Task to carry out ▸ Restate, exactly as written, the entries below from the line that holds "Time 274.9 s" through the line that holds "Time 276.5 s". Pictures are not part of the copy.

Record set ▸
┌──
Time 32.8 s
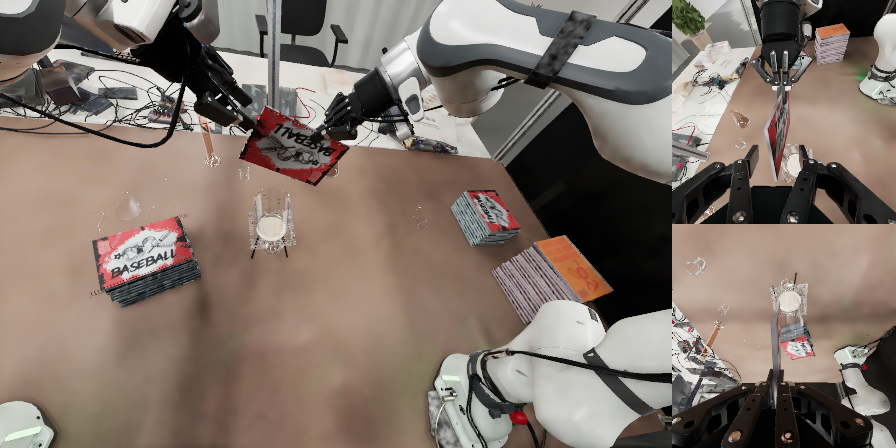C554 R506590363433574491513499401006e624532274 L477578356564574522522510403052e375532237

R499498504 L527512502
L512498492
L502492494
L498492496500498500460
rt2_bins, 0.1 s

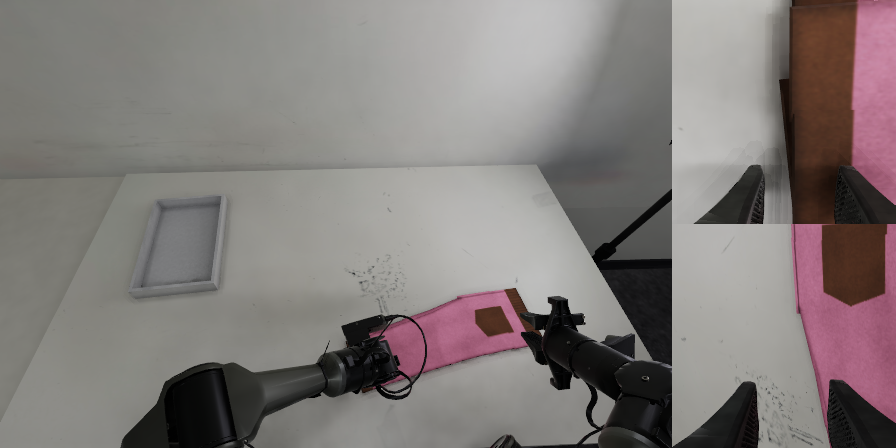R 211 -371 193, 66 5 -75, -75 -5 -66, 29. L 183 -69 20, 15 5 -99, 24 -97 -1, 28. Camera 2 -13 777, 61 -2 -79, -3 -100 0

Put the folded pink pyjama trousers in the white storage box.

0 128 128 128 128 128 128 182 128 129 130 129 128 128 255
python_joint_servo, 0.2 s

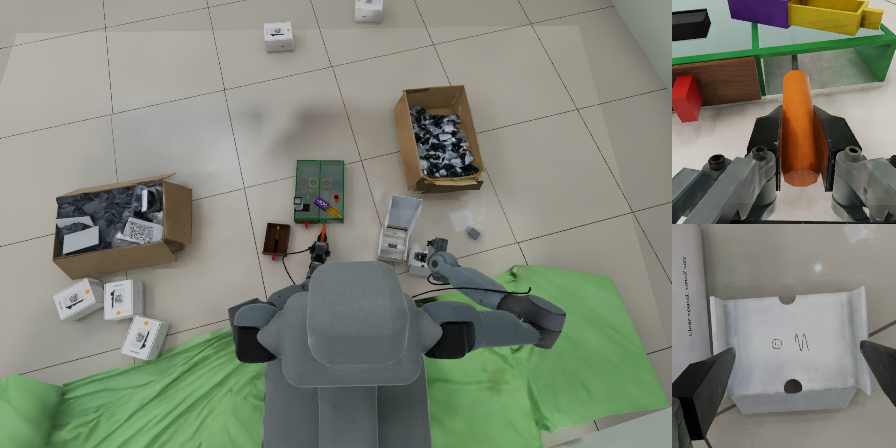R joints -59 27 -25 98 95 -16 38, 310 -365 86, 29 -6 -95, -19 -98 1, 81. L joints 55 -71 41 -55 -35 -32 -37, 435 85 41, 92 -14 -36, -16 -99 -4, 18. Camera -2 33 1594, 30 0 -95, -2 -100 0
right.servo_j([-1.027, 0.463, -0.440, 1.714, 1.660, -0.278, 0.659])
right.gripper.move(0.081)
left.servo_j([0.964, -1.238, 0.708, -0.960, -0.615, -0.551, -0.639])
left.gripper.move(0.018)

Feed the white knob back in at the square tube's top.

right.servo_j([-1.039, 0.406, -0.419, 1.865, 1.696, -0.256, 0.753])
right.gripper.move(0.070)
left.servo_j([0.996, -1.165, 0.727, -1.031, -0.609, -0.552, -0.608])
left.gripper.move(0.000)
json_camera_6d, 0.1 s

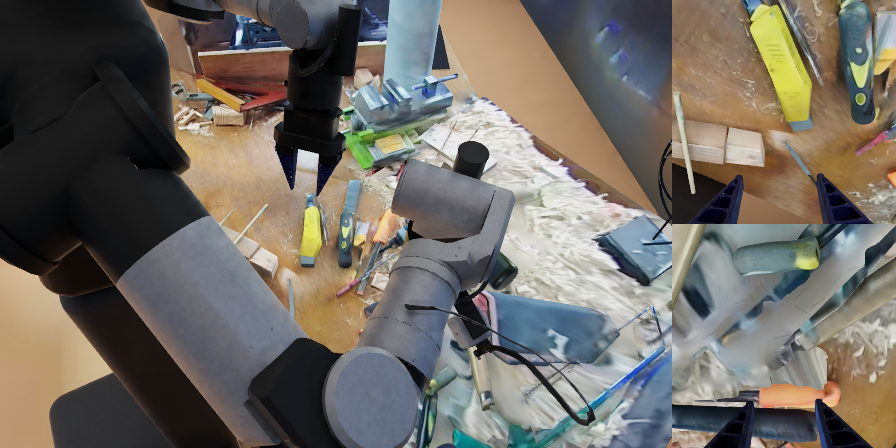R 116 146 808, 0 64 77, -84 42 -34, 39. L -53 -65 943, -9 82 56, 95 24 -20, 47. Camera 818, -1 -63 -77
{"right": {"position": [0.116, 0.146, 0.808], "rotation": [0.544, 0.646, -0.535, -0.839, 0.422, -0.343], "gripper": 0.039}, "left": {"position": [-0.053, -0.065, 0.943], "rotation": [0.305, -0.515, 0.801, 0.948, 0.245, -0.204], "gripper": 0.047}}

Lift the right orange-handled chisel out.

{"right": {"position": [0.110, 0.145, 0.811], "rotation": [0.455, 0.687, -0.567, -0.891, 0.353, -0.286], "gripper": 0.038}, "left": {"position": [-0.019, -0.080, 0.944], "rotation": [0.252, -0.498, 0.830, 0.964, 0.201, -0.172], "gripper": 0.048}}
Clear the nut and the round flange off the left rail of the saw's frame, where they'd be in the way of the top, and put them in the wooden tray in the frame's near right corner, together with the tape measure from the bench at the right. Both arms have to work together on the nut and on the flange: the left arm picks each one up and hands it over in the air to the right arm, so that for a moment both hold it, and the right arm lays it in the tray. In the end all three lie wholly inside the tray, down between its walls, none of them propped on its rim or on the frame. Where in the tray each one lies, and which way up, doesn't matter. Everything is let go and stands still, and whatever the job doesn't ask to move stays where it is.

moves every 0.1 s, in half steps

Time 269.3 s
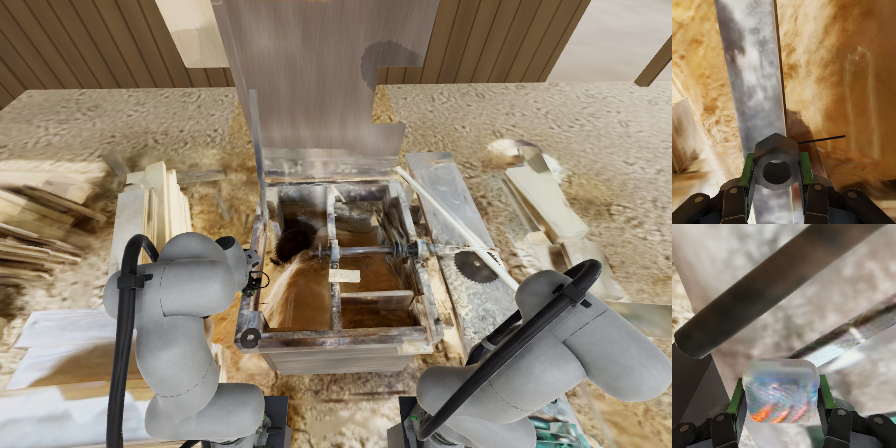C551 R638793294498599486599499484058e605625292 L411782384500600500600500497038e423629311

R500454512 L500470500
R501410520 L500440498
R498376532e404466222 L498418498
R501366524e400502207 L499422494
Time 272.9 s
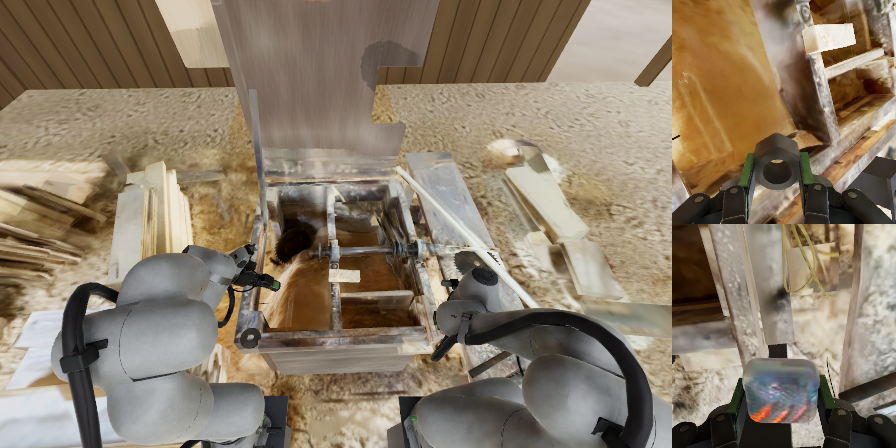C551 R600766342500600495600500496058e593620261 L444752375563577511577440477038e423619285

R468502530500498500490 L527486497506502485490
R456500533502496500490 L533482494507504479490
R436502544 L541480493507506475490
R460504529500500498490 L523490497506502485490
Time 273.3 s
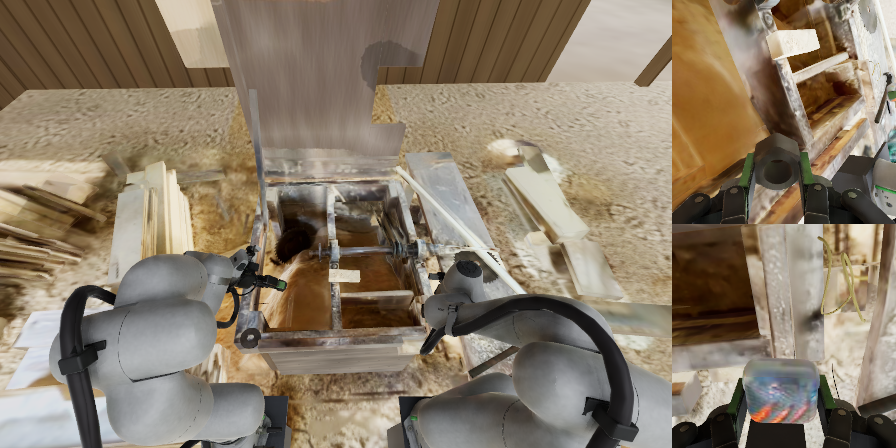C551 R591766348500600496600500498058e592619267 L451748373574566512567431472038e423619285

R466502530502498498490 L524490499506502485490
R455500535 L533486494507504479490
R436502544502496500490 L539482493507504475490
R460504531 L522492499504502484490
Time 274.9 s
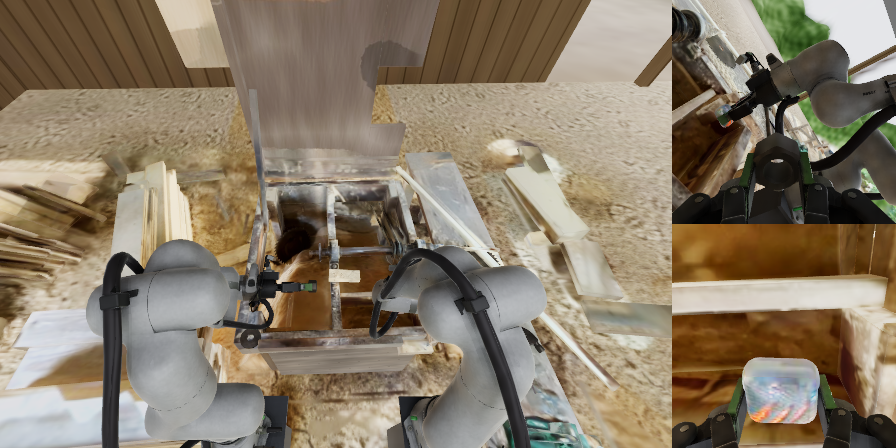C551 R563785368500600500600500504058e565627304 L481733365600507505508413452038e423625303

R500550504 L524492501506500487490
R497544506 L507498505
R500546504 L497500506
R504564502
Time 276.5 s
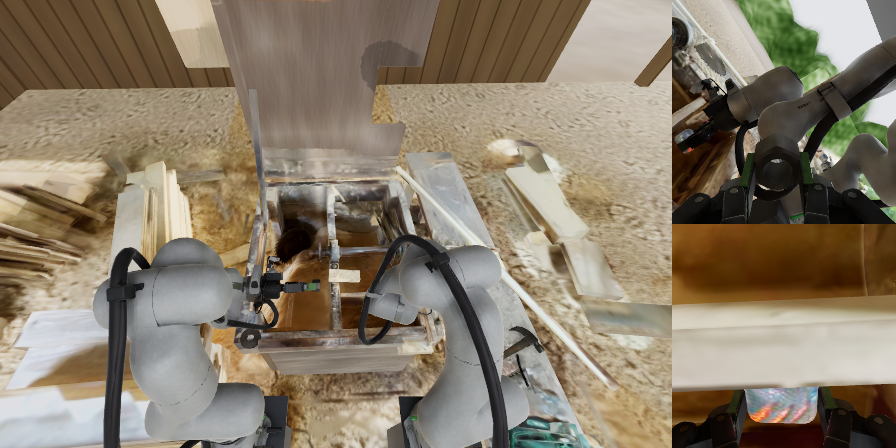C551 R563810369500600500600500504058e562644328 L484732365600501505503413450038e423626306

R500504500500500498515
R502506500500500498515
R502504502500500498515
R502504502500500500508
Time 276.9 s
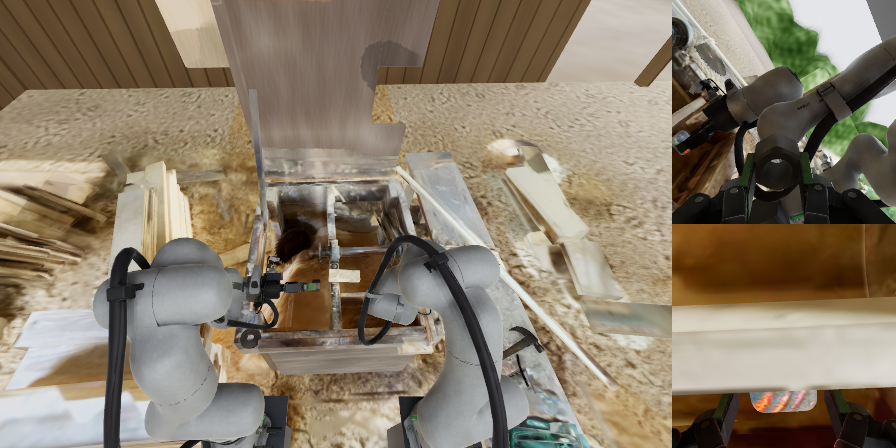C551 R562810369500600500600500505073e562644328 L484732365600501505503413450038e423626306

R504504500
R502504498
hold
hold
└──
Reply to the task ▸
Time 274.9 s
C551 R563785368500600500600500504058e565627304 L481733365600507505508413452038e423625303

R500550504 L524492501506500487490
R497544506 L507498505
R500546504 L497500506
R504564502
Time 276.5 s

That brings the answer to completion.